Сначала появилось лёгкое покашливание, потом стали мёрзнуть ноги, хотя на них были плотные носки и меховые ботинки. Но  прерывать прогулку не хотелось. Надо было выгулять положенный для моциона час, чтобы потом, набрав кислорода в кровь, более или менее спокойно уснуть. Сон, как и здоровье, и покой всех клеточек крови, надо заслужить. К тому же, хотя лёгкие признаки простуды вроде насморка давали себя знать все последние дни, зиму вплоть до этих последних дней февраля он перенёс в хорошей боевой форме.

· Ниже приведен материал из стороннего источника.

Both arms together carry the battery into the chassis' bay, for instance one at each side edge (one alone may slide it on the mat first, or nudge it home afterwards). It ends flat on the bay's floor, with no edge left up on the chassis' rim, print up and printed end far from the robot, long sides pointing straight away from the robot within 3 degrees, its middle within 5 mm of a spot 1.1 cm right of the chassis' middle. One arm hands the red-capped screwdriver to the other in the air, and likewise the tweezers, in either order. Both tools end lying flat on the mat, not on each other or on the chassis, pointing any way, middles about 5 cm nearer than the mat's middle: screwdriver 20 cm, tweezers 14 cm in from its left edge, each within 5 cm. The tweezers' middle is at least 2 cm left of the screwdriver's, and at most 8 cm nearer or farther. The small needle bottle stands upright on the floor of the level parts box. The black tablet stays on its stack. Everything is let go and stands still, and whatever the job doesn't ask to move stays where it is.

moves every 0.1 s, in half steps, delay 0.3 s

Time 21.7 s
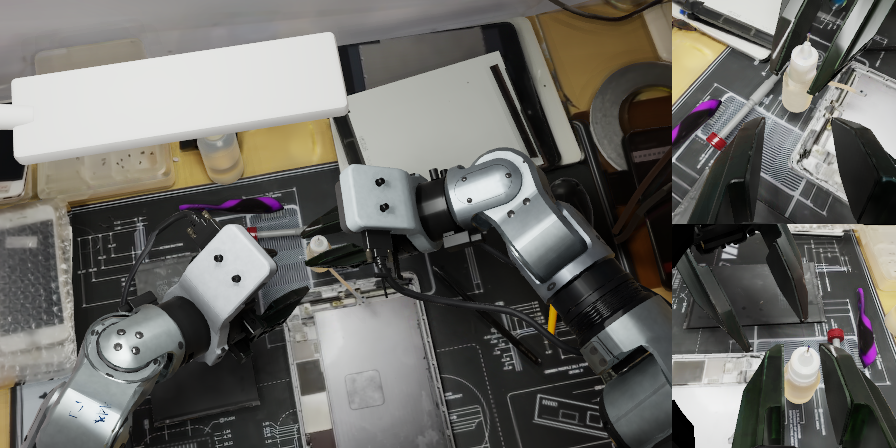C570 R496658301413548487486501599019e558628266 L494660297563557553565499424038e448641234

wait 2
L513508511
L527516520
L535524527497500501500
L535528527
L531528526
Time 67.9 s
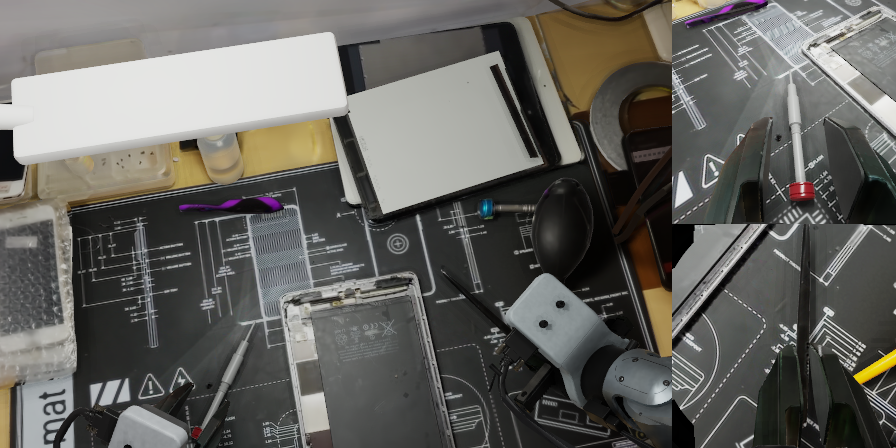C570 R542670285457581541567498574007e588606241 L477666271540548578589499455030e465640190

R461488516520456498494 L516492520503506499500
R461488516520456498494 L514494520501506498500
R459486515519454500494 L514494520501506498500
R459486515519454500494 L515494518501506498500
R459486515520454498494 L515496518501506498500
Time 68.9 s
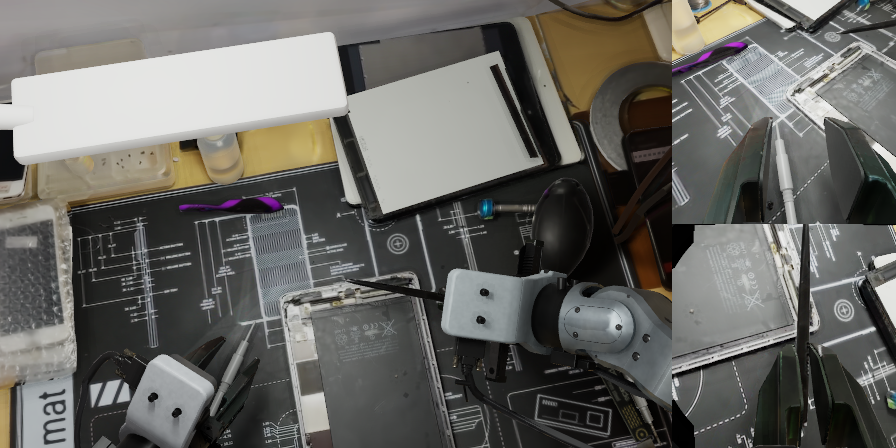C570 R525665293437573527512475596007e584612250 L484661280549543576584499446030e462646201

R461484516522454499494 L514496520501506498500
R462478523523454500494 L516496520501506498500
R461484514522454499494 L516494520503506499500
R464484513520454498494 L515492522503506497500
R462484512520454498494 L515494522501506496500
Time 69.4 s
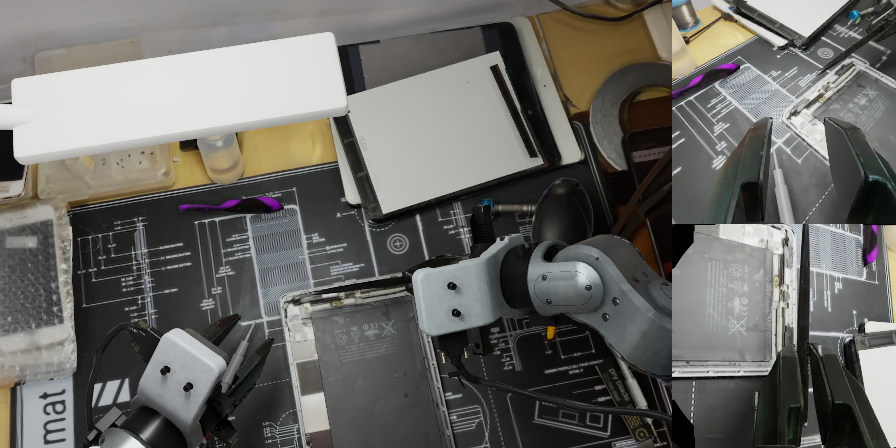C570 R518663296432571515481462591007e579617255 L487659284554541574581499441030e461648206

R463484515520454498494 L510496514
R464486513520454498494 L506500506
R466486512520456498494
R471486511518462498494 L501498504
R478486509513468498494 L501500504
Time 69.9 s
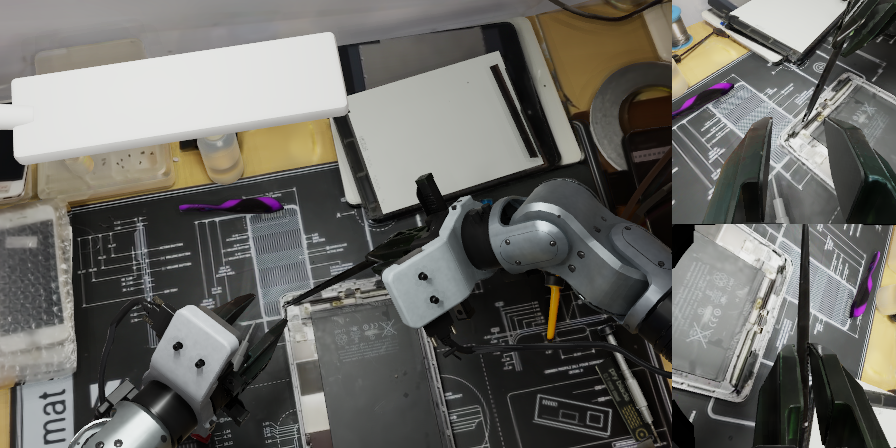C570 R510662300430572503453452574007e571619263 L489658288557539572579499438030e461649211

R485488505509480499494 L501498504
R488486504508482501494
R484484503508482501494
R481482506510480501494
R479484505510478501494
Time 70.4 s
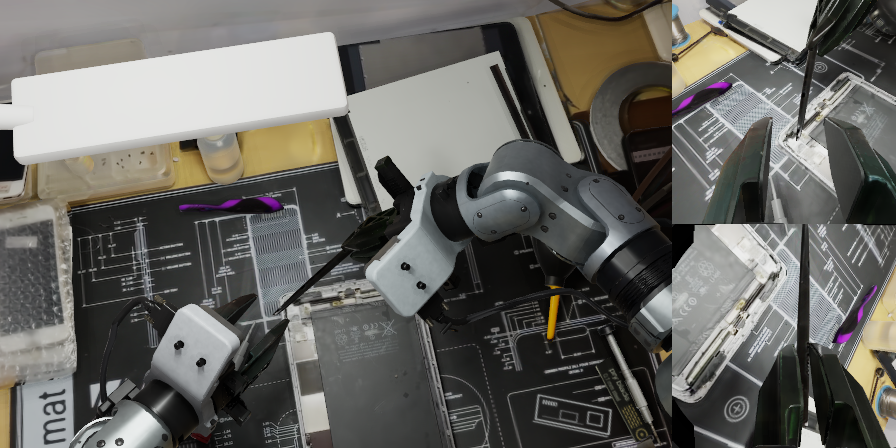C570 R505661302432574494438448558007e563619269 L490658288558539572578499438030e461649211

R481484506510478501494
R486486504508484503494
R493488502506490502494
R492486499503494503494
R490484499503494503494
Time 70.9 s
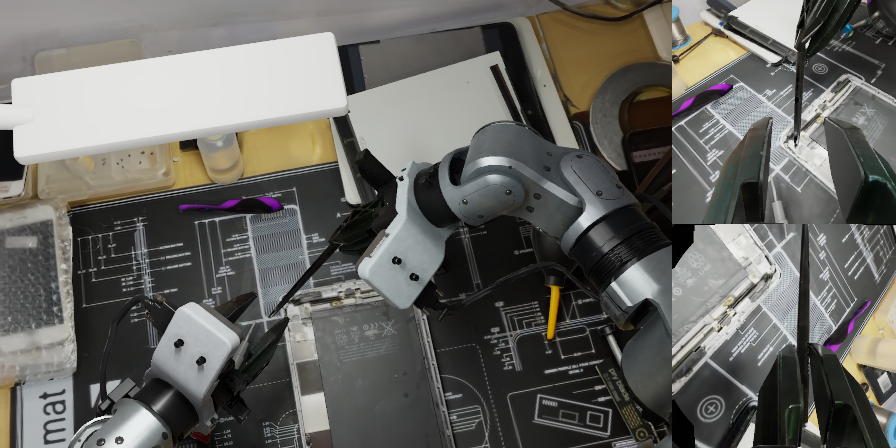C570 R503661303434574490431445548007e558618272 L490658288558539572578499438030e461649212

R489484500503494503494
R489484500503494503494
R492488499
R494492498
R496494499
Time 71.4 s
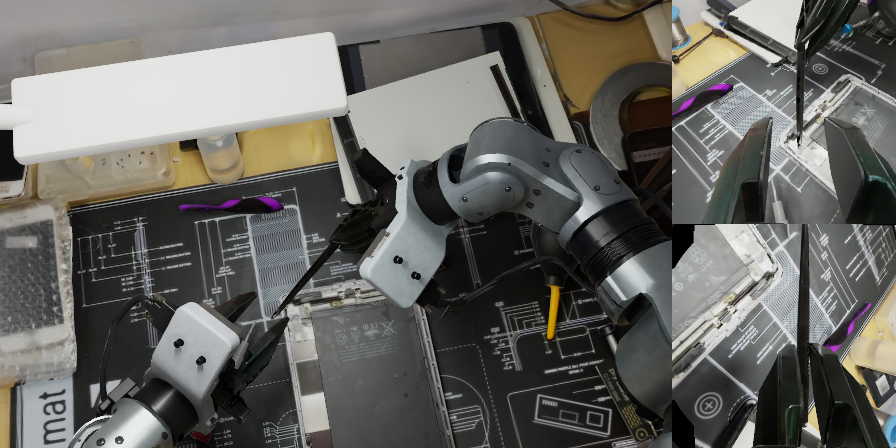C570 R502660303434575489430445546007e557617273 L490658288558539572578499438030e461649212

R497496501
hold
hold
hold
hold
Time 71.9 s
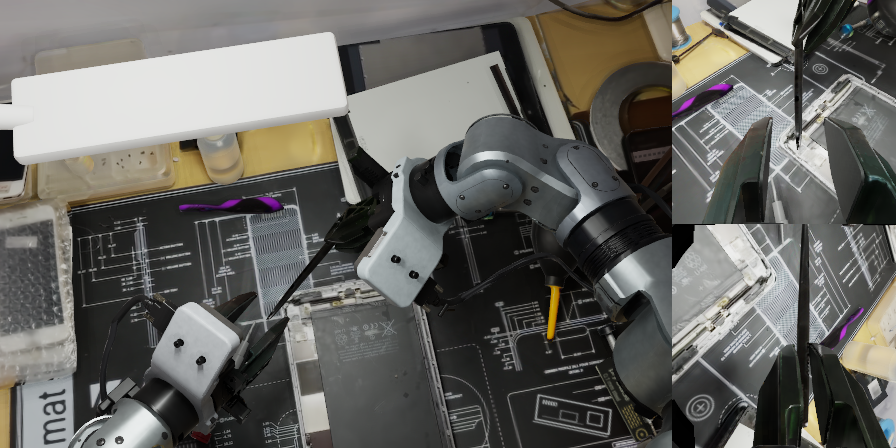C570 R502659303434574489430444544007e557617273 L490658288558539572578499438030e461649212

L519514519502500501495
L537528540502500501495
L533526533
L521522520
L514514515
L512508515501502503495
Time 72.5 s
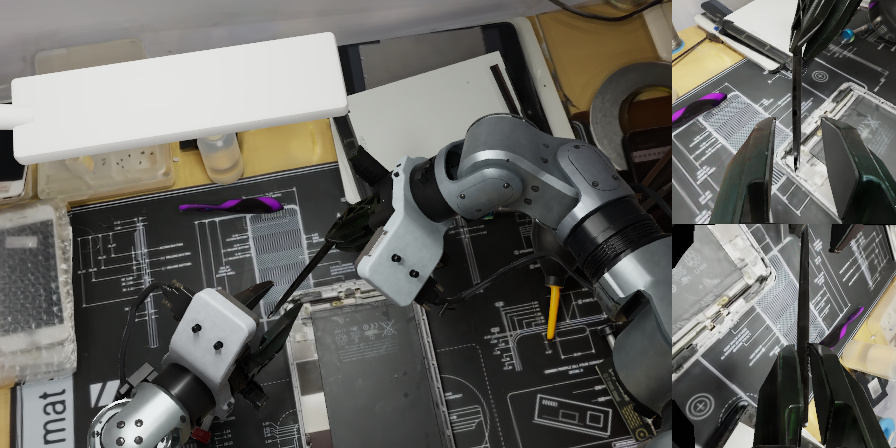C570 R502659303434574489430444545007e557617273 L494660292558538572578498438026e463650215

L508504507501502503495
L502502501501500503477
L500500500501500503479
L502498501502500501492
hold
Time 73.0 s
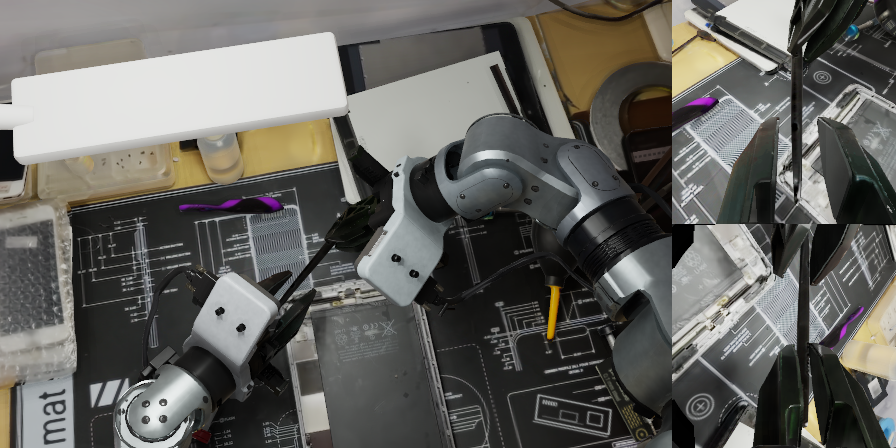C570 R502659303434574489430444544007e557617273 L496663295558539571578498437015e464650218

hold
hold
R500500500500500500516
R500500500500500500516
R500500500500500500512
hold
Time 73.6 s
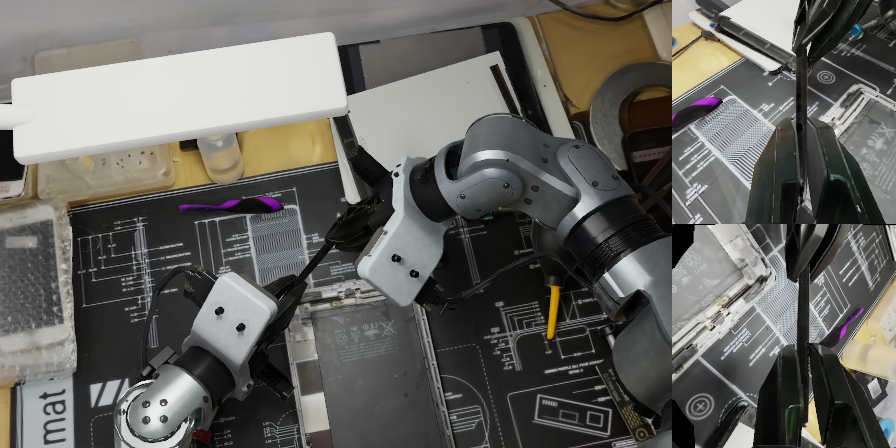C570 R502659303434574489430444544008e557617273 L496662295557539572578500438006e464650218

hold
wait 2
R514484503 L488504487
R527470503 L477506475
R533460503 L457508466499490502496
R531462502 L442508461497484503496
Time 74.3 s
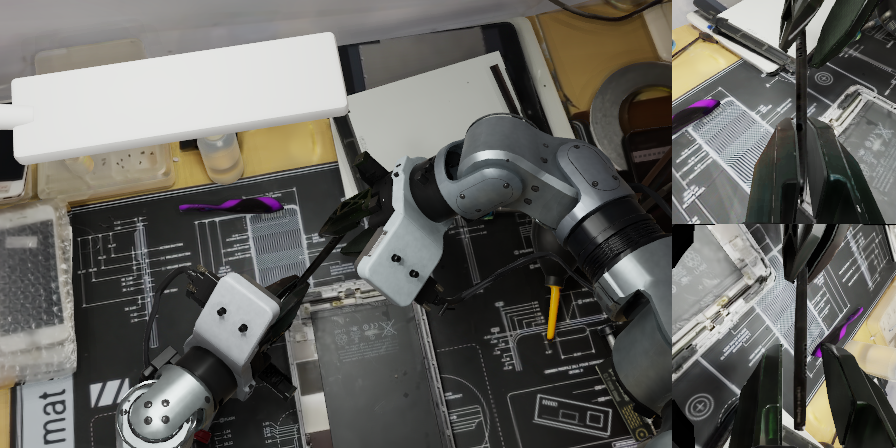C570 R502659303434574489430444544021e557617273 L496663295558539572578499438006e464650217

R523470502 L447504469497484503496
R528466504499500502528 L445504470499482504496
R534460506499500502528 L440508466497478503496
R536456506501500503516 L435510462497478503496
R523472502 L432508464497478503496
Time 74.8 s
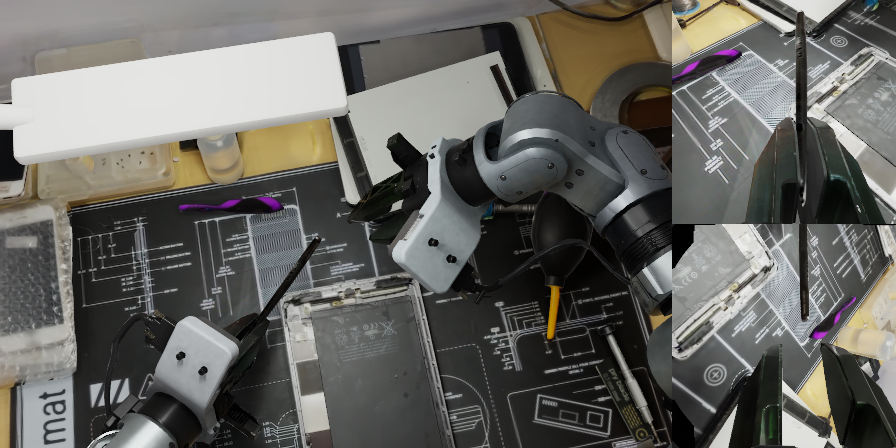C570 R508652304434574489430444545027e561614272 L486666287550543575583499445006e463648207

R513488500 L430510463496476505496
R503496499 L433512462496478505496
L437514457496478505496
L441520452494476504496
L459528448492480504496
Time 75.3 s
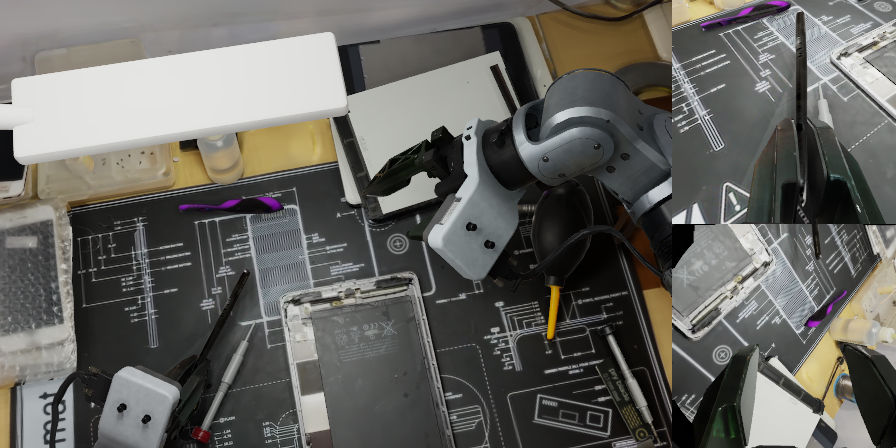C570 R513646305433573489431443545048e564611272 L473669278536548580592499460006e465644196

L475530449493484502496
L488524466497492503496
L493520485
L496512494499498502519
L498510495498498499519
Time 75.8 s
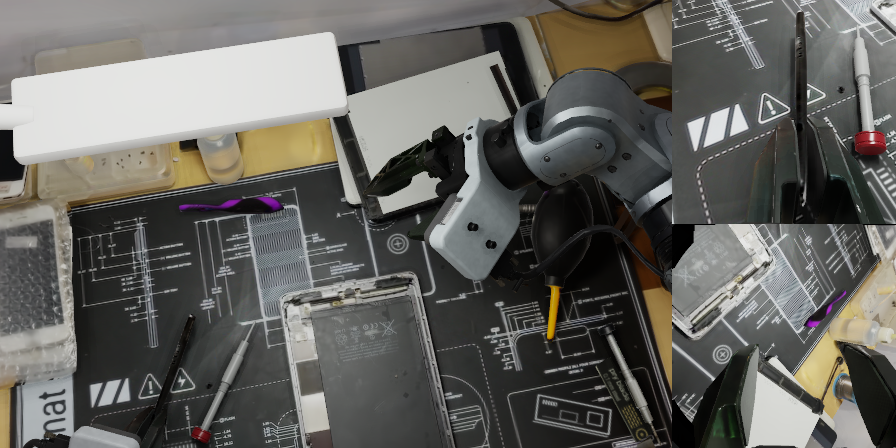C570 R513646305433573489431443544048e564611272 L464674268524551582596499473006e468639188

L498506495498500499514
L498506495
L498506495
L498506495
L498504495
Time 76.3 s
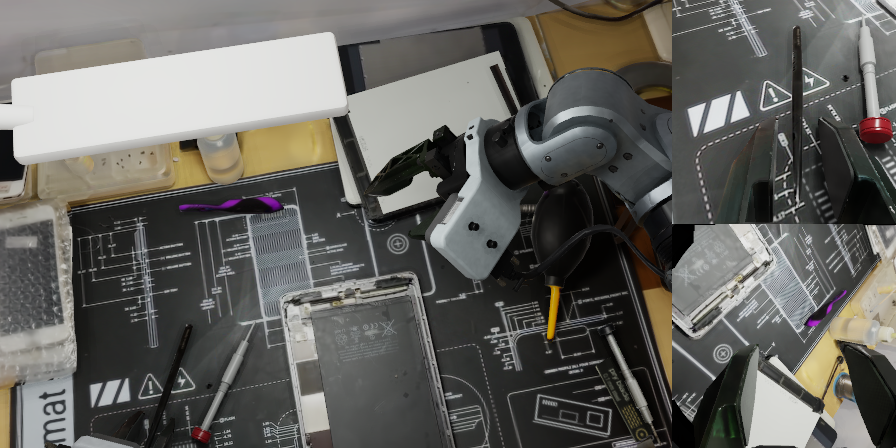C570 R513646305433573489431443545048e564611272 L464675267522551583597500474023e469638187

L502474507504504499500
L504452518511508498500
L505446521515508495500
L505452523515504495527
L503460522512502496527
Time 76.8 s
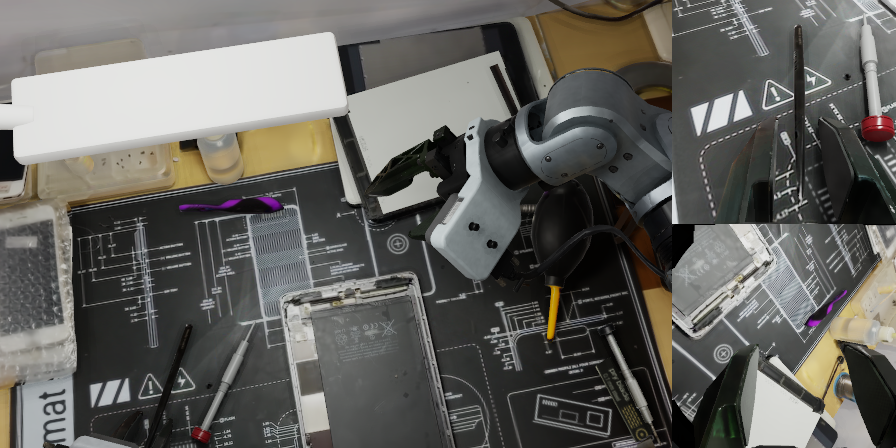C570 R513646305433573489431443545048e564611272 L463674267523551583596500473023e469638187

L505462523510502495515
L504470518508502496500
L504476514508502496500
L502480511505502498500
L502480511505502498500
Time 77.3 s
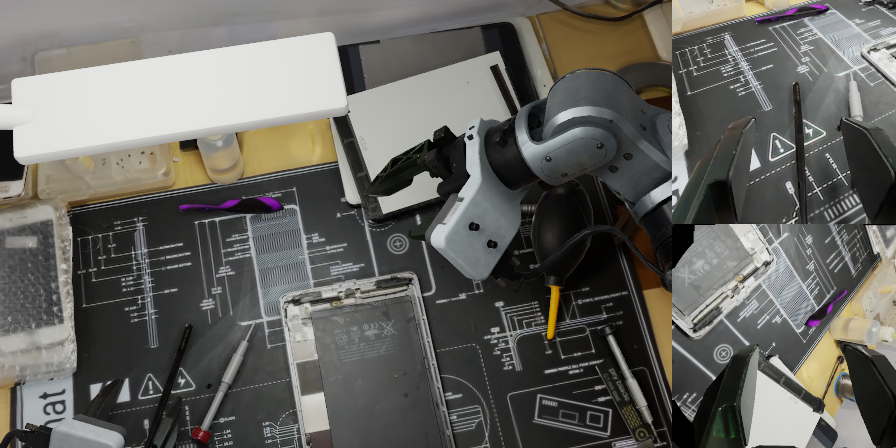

Ни свиной, ни птичий грипп не задели его. И теперь он был уверен, что выйдет из сезона зимы без потерь. Однако благоразумие и осторожность взяли своё. «Пора домой», - сказал он себе. И, с сожалением  прервав прогулку, направился к парадному. «Надо бы выпить горячего чаю», - подумал он, войдя в квартиру. Но было только пять после полудня. Время слишком раннее для вечернего чаепития. И он решил, что потерпит, по крайней мере, до половины седьмого, а пока займётся чтением интересного романа, ожидавшего его на письменном столе. Сам он тоже был не чужд писательских занятий, но в эти последние дни какая-то вялость разлилась в крови. Ни одной мысли не было в голове. Она спала. И он решил, что это от весенней усталости и беспокоиться тут особенно не о чем, хотя всякий перерыв в занятиях переживался им как состояние бессилия, безжизненности, особенно неприятное для человека с живым темпераментом и привычкой к умственной деятельности.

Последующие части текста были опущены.